Именно Спиридович и должен был встретиться с генералом Курловым, первым заместителем Столыпина, дабы в доверительной беседе обсудить ситуацию, сложившуюся в результате премьерского ультиматума государю. Спускать такое
— никак нельзя, обидчик должен быть наказан так чтобы другим было неповадно; отставка Столыпина должна звучать как пощечина неблагодарному.
(Из шифрованного сообщения французского посла в России в Париж: «Здесь считают, что отставка Столыпина предрешена. Вопрос лишь в том, кого изберет его преемником царь, как обычно весьма медлительный в государственных решениях.

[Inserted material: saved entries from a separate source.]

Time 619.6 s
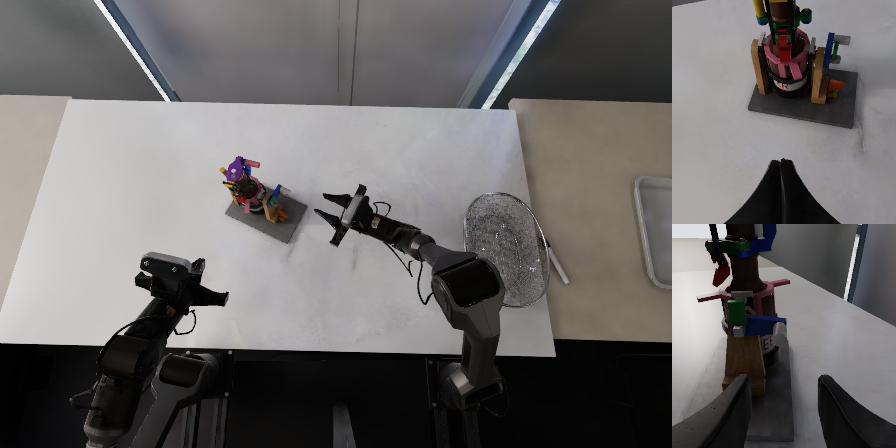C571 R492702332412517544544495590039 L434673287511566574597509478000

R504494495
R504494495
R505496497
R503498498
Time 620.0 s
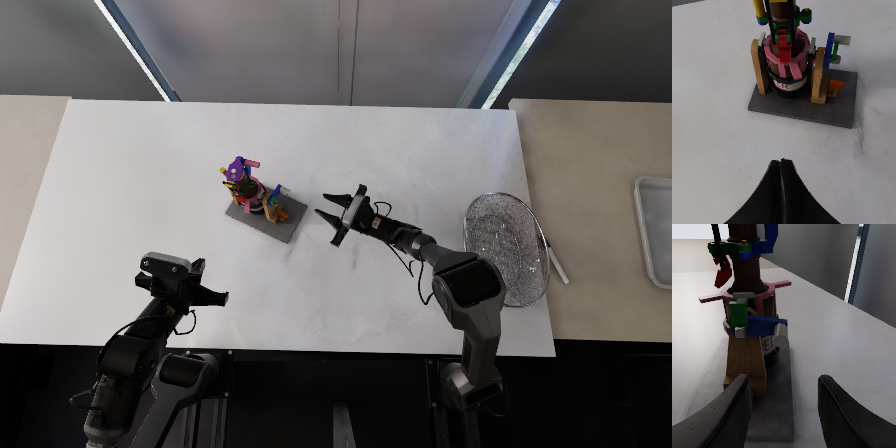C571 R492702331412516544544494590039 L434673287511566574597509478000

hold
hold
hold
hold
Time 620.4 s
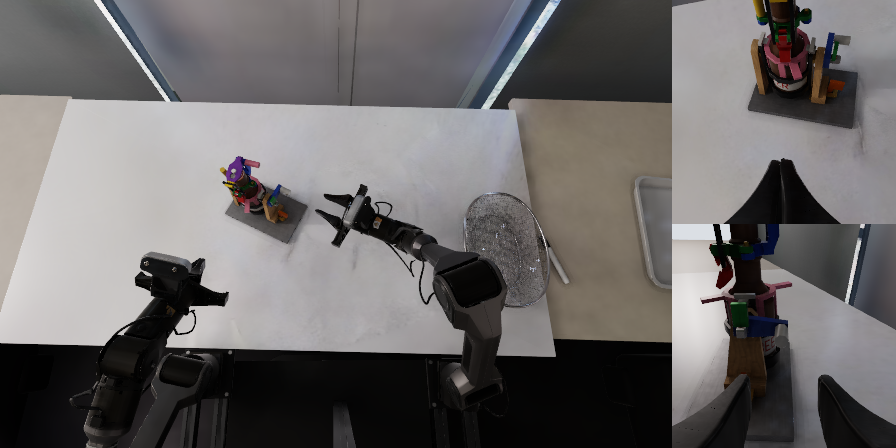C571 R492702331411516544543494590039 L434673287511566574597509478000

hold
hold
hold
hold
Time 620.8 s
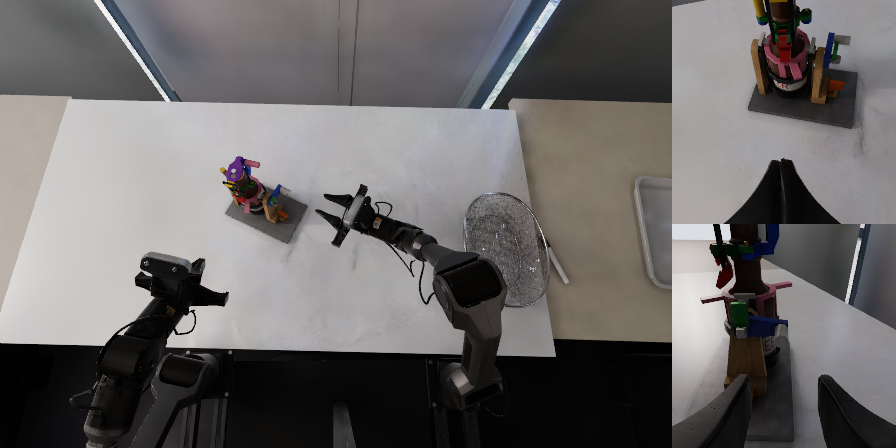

Полагают, что ближайшее окружение русского монарха не может поддерживать ни министра финансов Коковцова, ни называемого в ряде салонов бывшего председателя совета графа Витте, поскольку и тот и другой считаются в сферах либералами, хотя их преданность идее самодержавия не ставится под сомнение. Высказывается мнение, что Столыпина пожалуют графским титулом и он будет отправлен наместником в Польшу или на Кавказ».) Курлов Генерал-лейтенант Павел Григорьевич Курлов, отпраздновав свое пятидесятилетие в девятьсот десятом году, был крепок, как истый спортсмен; еженедельно наносил визит врачу тибетской медицины Петру Александровичу Бадмаеву (правда, он звал его прежним, бурятским именем Жамсаран; молился, как на бога; не он, впрочем, один; император Александр III был восприемником раскосого при крещении); играл в теннис с германским военным атташе; несмотря на это, много пил, шастал по девкам; в последнее время увлекся женою своего адъютанта Валламова, пухленькой душечкой графиней Армфельд, остепенился; уговаривал Валламова добром дать развод; пример был налицо — Сухомлинов; тем более вместе работали в Киеве, там Курлов о т с и ж и в а л с я управляющим губернией после того, как сняли с генерал-губернаторства в Минске, — приказал расстрелять мирную демонстрацию, появились нарекания, мог бы и пострадать, но революционер Иван Пухлов бросил в него бомбу, поцарапало: государь любил особенною любовью всех тех, кто проливал кровь от рук бунтовщиков, — будто клятва на верность, такой шататься не станет и про конституцию не заговорит, посему и перевели в матерь городов русских, тем более там стали все более поднимать голову украинцы, тоже еще нация, надобно было прижать, нет украинцев, есть малороссы!
Именно в Киеве, в доме Сухомлинова, генерал Спиридович и познакомился с Курловым.
Именно поэтому Дедюлин счел возможным рекомендовать государю Курлова на пост товарища министра внутренних дел и командира отдельного его величества корпуса жандармов; за четыре года было получено достаточно доказательств верности Курлова генералу Дедюлину, но отнюдь не своему непосредственному шефу Столыпину.
Именно поэтому и отправился к нему Спиридович с деликатным поручением.
Курлов обрадовался Спиридовичу (или сделал вид, поди пойми, д л и н н ы й), потащил к столу; в отличие от посконного Сухомлинова (у того мать была то ли немка, то ли австриячка, оттого сын дышал ноздрями, во всем доказывал свою истую русскость), Курлов любил европейский стол, выписывал спаржу (уверял друзей, что очень способствует по части потенции); с сентября по апрель ежедневно откушивал устриц под зелененькое шабли; у Кемнипского в Берлине попробовал суп из черепах, заболел им до того, что раз в неделю посылал шофера Гришечку к вокзалу получать посылку от военного атташе Бориспольского, из Берлина; черепах везли первым классом, во льду, через Вержболово; даже водку фирмы Поповой выписывал из Парижа, после того как купеческий дом был разорен бюрократическими указаниями министерств и департаментов, ревизиями, отчетностью, взятками, коррупцией; Поповы перебрались в начале века в Европу; разбогатели за полгода; не только отнятое вернули, но и стали покупать земли на Лазурном берегу, возле Сан-Поль-де-Ванса; единственно русское, что Курлов уважал, были терские вина саперавского типа, прасковей, да бурдючное вино из Кахетии.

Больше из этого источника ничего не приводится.